Does the Incident Management structure and the response match a resilient approach
Are resilience objectives measurable and quantifiable?
Is risk mitigation more towards prevention than business continuity?
Are risks regularly reviewed to check if they align with the risk appetite?
Is there a post-disruption incident analysis?
Are amendments made to spend if the objective of managing risks is not met?

Effective management of ISO 22301 risks? ▼

For any business management system, one of the critical areas that require addressing is the evaluation of both risks and opportunities to allow a business to increase its effectiveness and achieve its intended results.
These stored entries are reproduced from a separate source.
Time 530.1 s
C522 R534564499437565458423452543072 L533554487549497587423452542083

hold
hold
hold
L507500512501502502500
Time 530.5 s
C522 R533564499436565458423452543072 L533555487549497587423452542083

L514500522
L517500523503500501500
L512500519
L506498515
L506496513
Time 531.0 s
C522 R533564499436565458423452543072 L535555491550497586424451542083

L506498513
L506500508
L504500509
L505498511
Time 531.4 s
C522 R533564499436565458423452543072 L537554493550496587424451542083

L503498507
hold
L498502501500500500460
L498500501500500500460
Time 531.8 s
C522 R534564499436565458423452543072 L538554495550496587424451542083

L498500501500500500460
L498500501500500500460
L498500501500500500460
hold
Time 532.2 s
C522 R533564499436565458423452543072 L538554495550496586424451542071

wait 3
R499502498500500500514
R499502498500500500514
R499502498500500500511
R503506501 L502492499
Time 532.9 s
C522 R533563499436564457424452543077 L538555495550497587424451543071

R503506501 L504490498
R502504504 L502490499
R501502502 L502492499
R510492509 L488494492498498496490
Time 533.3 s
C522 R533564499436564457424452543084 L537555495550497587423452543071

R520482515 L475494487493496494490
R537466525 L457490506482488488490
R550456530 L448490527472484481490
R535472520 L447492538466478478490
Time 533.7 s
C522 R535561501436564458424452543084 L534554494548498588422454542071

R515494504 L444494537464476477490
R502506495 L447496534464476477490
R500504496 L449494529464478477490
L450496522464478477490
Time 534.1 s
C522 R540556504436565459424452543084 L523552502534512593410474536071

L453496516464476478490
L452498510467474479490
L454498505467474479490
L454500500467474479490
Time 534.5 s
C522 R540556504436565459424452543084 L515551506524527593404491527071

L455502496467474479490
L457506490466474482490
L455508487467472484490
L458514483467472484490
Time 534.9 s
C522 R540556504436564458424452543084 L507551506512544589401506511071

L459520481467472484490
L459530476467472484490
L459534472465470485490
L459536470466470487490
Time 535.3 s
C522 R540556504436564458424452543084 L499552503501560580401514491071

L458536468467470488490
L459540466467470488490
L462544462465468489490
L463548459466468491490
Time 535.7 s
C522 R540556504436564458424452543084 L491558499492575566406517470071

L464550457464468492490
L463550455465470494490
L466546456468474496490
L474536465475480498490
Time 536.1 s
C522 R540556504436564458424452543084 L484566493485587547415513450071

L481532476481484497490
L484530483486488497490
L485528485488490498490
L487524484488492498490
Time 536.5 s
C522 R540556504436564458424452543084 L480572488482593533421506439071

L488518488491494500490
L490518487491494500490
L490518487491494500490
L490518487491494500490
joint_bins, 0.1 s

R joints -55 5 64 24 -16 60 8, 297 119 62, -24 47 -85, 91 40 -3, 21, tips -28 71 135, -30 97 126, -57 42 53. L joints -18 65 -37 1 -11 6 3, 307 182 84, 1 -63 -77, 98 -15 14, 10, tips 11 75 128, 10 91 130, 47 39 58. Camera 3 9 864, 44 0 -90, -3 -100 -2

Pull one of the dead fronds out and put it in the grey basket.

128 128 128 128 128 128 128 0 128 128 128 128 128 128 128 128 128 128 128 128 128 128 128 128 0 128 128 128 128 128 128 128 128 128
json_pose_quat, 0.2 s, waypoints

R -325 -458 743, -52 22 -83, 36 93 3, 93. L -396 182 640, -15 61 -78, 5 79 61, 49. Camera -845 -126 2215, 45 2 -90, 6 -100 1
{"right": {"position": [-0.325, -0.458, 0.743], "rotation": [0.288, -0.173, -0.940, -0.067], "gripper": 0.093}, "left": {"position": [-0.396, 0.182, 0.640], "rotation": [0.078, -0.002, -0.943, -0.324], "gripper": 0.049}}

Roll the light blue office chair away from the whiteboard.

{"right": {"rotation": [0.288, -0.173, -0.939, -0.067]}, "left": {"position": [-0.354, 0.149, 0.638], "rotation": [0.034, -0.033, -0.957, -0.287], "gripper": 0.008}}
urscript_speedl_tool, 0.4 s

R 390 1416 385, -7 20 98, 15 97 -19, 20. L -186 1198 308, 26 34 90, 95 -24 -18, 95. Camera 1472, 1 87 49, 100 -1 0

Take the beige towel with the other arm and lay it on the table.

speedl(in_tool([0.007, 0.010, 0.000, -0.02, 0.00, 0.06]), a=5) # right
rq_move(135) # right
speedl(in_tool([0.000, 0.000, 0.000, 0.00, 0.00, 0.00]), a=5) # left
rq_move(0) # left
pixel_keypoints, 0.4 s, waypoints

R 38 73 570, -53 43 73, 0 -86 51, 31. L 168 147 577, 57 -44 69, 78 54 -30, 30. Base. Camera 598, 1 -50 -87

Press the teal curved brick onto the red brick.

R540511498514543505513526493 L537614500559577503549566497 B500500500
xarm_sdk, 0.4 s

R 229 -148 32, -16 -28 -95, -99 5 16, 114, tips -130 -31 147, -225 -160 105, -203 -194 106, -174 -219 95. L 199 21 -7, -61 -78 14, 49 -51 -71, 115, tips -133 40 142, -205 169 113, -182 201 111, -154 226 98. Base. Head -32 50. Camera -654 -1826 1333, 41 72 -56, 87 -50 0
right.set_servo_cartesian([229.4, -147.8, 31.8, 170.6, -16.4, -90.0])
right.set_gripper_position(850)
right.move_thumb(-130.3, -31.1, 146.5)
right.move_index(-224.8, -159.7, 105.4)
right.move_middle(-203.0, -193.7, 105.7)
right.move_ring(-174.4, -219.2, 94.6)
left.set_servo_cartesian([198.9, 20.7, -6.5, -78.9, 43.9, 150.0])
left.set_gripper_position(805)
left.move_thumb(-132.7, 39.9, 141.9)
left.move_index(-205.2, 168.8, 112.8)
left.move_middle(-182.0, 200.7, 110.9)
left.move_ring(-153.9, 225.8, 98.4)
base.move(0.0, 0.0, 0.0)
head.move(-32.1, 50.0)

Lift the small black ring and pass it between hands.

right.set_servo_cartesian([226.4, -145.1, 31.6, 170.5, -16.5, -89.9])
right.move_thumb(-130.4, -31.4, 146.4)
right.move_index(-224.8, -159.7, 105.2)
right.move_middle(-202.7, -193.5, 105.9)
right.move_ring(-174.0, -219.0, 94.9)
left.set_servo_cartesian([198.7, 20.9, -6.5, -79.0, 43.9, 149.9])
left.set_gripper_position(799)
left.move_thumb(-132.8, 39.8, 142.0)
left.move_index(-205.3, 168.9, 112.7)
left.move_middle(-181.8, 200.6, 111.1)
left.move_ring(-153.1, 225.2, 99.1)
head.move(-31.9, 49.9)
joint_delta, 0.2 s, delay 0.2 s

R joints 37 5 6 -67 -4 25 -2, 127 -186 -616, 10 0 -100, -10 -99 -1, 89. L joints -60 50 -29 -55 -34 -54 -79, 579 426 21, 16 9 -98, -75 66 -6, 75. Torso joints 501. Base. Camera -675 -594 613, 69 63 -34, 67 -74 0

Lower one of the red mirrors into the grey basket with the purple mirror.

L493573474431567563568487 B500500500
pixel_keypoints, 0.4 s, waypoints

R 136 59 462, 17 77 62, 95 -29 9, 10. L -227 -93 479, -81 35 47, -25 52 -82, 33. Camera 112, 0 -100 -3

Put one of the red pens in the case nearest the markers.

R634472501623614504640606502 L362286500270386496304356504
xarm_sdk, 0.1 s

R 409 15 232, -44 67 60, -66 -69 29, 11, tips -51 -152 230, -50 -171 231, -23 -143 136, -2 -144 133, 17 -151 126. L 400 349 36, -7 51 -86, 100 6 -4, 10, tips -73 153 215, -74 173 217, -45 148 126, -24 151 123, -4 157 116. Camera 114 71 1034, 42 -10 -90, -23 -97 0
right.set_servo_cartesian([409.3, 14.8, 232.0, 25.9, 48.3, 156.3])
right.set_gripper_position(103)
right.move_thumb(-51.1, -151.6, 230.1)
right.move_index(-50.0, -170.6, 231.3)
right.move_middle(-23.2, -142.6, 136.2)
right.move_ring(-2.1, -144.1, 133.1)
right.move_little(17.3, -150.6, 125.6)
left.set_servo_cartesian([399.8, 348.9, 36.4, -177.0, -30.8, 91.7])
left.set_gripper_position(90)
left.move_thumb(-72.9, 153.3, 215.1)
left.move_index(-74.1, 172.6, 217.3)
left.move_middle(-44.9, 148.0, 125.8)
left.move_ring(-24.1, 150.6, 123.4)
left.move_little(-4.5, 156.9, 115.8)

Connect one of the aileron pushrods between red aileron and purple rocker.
So, what does a business need to consider:

Has the business stated the actions needed to address risks and opportunities?
Has the business determined the outputs required when setting objectives?
Has the business applied risk management to functions?
Has the business specified the methods to be used for risk identification?
Has the business stated using internal audits to review risks and opportunities?
Does the business share best practices for managing risk?

Where does business continuity planning belong? ▼

Under ISO 22031, business continuity belongs to top management and keeps consistent with business strategy and direction. It does not mean that a junior staff member cannot be responsible for maintaining business continuity.

Some would say that ownership depends on key departments; inevitably, the Directors or Board have to take ownership and provide reassurance to stakeholders.